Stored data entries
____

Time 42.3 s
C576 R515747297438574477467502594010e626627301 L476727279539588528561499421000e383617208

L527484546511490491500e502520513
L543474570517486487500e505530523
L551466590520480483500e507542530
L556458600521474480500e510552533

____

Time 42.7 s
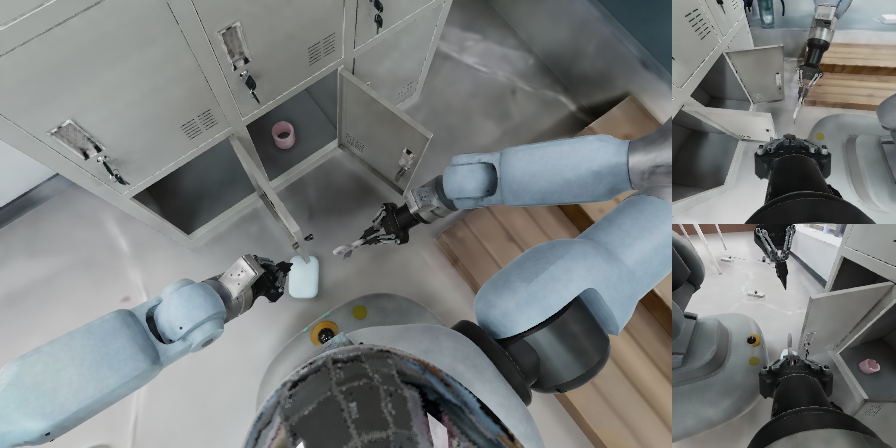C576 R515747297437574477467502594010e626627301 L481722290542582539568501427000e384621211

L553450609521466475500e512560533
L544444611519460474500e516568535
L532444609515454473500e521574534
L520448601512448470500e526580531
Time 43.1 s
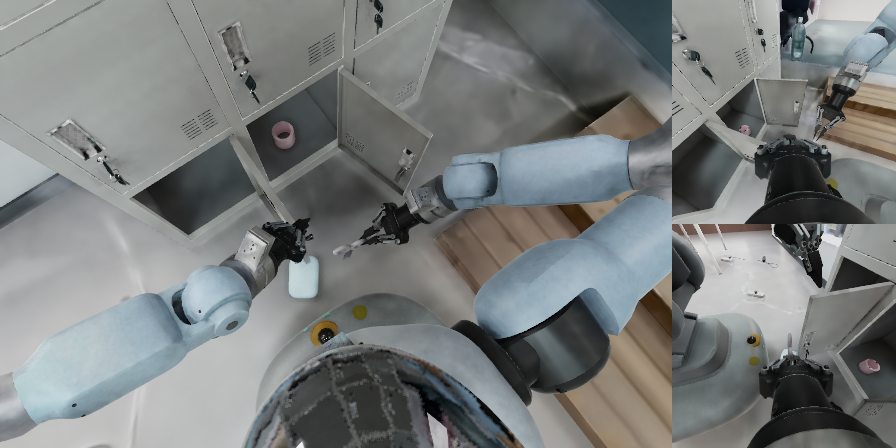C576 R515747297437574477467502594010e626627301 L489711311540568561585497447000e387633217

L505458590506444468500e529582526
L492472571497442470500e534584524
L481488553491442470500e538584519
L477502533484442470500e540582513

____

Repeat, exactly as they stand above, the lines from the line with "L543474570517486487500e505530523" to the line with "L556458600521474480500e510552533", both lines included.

L543474570517486487500e505530523
L551466590520480483500e507542530
L556458600521474480500e510552533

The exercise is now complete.